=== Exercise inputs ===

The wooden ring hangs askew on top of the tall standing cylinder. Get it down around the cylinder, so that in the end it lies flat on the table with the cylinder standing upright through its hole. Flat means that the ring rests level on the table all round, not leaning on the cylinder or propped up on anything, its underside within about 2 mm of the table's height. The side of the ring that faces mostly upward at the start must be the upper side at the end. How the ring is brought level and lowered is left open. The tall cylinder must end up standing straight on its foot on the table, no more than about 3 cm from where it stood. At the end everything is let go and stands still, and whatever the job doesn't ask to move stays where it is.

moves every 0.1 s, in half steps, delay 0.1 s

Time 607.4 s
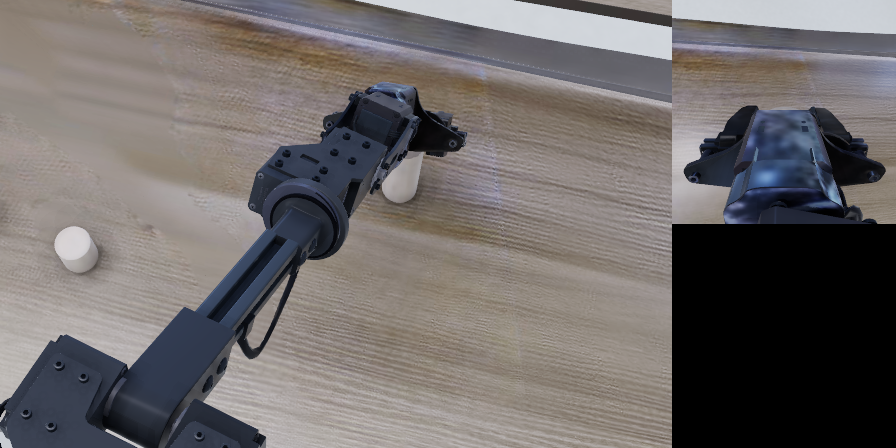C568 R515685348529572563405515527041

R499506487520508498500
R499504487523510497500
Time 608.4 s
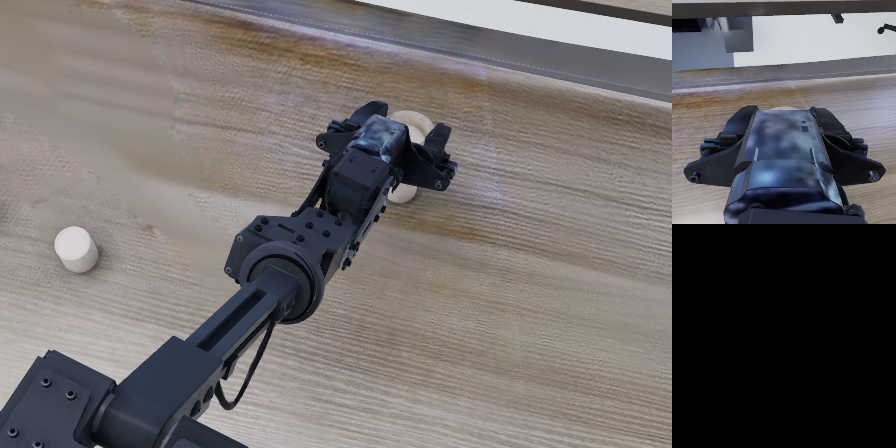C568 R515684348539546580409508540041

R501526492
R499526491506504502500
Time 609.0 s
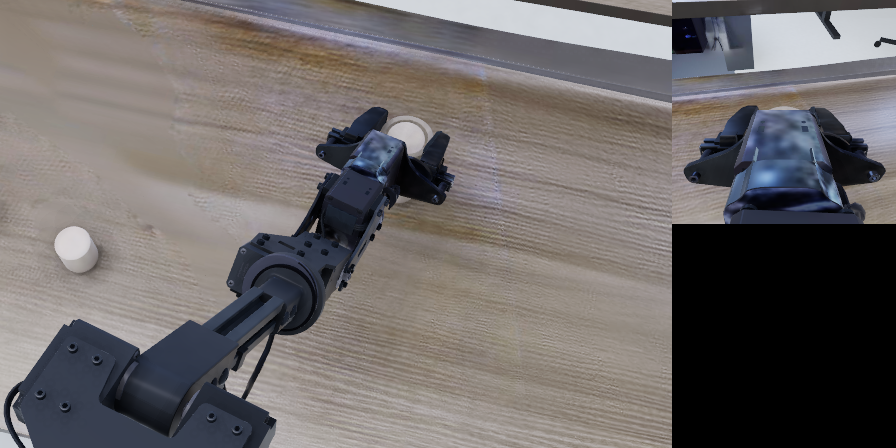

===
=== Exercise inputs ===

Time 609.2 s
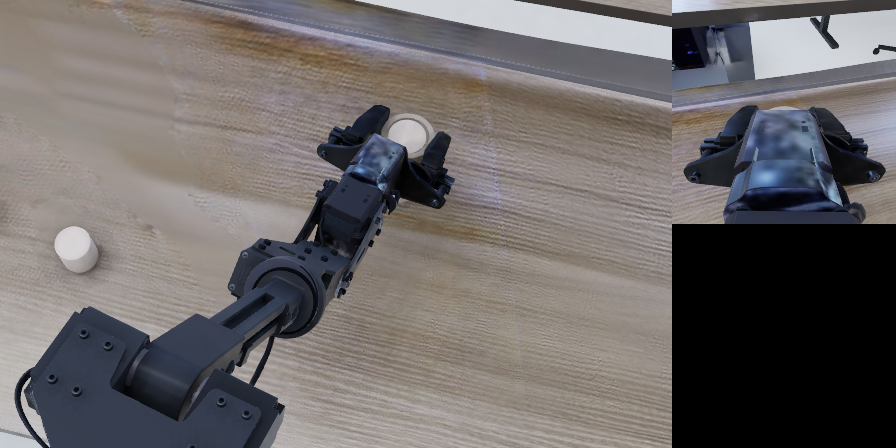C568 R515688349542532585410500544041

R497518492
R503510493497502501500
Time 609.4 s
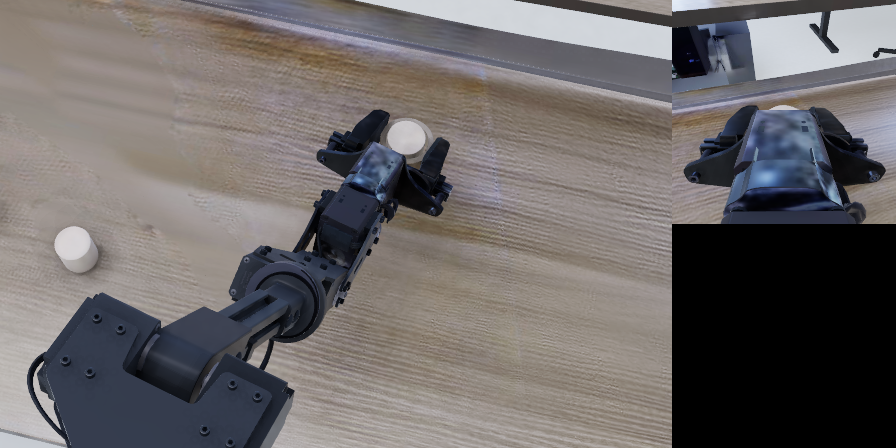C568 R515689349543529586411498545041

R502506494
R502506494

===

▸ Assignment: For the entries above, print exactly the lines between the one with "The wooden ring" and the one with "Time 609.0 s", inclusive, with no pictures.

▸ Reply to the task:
The wooden ring hangs askew on top of the tall standing cylinder. Get it down around the cylinder, so that in the end it lies flat on the table with the cylinder standing upright through its hole. Flat means that the ring rests level on the table all round, not leaning on the cylinder or propped up on anything, its underside within about 2 mm of the table's height. The side of the ring that faces mostly upward at the start must be the upper side at the end. How the ring is brought level and lowered is left open. The tall cylinder must end up standing straight on its foot on the table, no more than about 3 cm from where it stood. At the end everything is let go and stands still, and whatever the job doesn't ask to move stays where it is.

moves every 0.1 s, in half steps, delay 0.1 s

Time 607.4 s
C568 R515685348529572563405515527041

R499506487520508498500
R499504487523510497500
Time 608.4 s
C568 R515684348539546580409508540041

R501526492
R499526491506504502500
Time 609.0 s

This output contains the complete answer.